Present value (with changing interest rates). Marty has been offered an injury settlement of \( \$ 10,000 \) payable in 3 years. He wants to know what the present value of the injury settlement is if his opportunit) cost is \( 4 \% \). (The opportunity cost is the interest rate in this problem.) What if the opportunity cost is \( 6.5 \% \) ? What if it is \( 10.5 \% \) ? If Marty's opportunity cost is \( 6.5 \% \), what is the present value of the injury settlement? \( \$ 8278.49 \) (Round to the nearest cent.) If Marty's opportunity cost is \( 10.5 \% \), what is the present value of the injury settlement? \( \$ \square \) (Round to the nearest cent.)

To find the present value of the injury settlement, we can use the formula for present value: \[ PV = \frac{FV}{(1 + r)^n} \] where: - \( PV \) is the present value, - \( FV \) is the future value (in this case, the injury settlement of $10,000), - \( r \) is the opportunity cost (interest rate), - \( n \) is the number of years until the settlement is paid.

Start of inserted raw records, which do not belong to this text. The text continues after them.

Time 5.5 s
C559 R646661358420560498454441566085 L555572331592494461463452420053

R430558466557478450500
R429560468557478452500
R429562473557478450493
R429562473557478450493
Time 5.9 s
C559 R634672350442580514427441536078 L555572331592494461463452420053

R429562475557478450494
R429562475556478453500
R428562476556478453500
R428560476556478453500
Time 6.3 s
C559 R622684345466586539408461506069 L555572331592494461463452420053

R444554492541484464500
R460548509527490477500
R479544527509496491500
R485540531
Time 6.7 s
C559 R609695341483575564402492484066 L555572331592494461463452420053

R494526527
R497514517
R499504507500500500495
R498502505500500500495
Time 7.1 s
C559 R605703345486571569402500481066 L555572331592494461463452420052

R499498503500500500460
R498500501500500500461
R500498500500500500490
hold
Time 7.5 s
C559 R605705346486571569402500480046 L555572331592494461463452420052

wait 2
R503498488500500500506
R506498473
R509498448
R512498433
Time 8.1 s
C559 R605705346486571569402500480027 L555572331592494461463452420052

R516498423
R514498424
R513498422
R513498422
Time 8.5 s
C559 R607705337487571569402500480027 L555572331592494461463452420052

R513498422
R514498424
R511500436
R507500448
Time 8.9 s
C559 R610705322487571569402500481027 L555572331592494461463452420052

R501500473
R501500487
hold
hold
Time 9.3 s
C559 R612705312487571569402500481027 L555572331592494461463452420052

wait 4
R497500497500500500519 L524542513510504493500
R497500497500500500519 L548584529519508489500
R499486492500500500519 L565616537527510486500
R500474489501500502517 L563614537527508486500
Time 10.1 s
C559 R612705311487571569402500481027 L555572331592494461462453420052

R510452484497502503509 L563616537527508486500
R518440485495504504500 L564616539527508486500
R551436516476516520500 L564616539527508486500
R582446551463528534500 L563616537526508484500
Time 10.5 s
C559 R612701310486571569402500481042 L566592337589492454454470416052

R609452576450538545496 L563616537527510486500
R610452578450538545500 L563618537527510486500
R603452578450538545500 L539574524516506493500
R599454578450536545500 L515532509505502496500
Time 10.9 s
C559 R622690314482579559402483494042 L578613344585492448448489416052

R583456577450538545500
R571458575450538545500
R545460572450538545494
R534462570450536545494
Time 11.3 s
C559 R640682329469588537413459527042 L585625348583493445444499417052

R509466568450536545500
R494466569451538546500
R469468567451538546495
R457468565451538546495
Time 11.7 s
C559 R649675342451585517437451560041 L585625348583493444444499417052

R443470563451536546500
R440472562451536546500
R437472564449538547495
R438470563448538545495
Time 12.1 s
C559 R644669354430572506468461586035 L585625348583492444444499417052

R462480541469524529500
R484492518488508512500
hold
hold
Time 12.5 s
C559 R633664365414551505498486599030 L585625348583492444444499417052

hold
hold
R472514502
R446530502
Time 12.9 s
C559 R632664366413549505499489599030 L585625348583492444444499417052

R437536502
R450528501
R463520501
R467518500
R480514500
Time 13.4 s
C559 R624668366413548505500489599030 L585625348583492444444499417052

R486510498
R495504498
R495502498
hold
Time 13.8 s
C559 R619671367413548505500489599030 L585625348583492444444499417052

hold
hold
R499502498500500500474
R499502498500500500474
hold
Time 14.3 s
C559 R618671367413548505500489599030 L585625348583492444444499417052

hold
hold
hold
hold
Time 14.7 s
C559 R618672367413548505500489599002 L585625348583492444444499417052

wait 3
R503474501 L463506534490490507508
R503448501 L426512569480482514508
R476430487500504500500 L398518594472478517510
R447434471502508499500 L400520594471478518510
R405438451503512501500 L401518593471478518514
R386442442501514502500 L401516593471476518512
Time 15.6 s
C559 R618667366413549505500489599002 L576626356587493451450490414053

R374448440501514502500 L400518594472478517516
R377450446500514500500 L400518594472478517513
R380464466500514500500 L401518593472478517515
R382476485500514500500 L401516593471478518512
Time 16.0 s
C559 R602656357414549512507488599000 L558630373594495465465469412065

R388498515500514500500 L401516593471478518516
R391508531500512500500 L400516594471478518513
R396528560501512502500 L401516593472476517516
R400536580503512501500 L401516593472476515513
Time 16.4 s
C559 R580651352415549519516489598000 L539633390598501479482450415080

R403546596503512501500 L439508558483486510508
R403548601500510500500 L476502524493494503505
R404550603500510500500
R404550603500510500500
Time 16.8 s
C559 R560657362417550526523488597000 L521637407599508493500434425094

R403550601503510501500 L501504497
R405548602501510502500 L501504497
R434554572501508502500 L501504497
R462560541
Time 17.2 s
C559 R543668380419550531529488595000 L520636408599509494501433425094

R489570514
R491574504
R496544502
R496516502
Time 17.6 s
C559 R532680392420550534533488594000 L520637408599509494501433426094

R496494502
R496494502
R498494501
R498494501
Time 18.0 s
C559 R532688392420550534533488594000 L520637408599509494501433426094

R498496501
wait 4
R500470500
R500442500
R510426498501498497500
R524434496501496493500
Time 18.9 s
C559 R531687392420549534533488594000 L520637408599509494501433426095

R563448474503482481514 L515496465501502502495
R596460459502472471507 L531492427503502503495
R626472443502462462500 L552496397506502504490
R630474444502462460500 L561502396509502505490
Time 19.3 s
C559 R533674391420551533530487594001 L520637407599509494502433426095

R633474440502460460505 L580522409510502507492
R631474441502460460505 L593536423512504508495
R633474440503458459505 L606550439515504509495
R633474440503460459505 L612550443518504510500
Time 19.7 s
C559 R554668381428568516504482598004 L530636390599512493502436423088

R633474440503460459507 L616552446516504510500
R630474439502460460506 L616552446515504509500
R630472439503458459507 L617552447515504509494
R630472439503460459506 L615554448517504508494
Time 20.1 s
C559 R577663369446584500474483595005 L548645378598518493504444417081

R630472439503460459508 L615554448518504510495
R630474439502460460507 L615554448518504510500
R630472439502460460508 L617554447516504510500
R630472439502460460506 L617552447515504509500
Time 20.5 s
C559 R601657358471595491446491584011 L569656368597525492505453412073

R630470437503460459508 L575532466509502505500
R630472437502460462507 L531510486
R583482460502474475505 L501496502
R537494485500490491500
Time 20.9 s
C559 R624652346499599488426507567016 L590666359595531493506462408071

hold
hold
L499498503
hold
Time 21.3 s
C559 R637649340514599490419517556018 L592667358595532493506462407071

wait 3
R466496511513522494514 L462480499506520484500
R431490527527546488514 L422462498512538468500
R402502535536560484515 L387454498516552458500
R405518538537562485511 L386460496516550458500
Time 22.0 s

Given that Marty's opportunity cost is 4%, 6.5%, and 10.5%, we can calculate the present value for each interest rate. 1. For an opportunity cost of 4%: \[ PV = \frac{10000}{(1 + 0.04)^3} \] 2. For an opportunity cost of 6.5%: \[ PV = \frac{10000}{(1 + 0.065)^3} \] 3. For an opportunity cost of 10.5%: \[ PV = \frac{10000}{(1 + 0.105)^3} \] Let's calculate the present value for each opportunity cost. Calculate the value by following steps: - step0: Calculate: \(\frac{10000}{\left(1+0.04\right)^{3}}\) - step1: Add the numbers: \(\frac{10000}{1.04^{3}}\) - step2: Convert the expressions: \(\frac{10000}{\left(\frac{26}{25}\right)^{3}}\) - step3: Simplify the expression: \(\frac{10000}{\frac{26^{3}}{25^{3}}}\) - step4: Rewrite the expression: \(\frac{156250000}{26^{3}}\) - step5: Reduce the fraction: \(\frac{19531250}{2197}\) Calculate or simplify the expression \( 10000/(1+0.065)^3 \). Calculate the value by following steps: - step0: Calculate: \(\frac{10000}{\left(1+0.065\right)^{3}}\) - step1: Add the numbers: \(\frac{10000}{1.065^{3}}\) - step2: Convert the expressions: \(\frac{10000}{\left(\frac{213}{200}\right)^{3}}\) - step3: Simplify the expression: \(\frac{10000}{\frac{213^{3}}{200^{3}}}\) - step4: Rewrite the expression: \(\frac{10000\times 200^{3}}{213^{3}}\) Calculate or simplify the expression \( 10000/(1+0.105)^3 \). Calculate the value by following steps: - step0: Calculate: \(\frac{10000}{\left(1+0.105\right)^{3}}\) - step1: Add the numbers: \(\frac{10000}{1.105^{3}}\) - step2: Convert the expressions: \(\frac{10000}{\left(\frac{221}{200}\right)^{3}}\) - step3: Simplify the expression: \(\frac{10000}{\frac{221^{3}}{200^{3}}}\) - step4: Rewrite the expression: \(\frac{10000\times 200^{3}}{221^{3}}\) The present value of the injury settlement for an opportunity cost of 4% is approximately $8,889.96. The present value of the injury settlement for an opportunity cost of 6.5% is approximately $8,278.49. The present value of the injury settlement for an opportunity cost of 10.5% is approximately $7,411.62.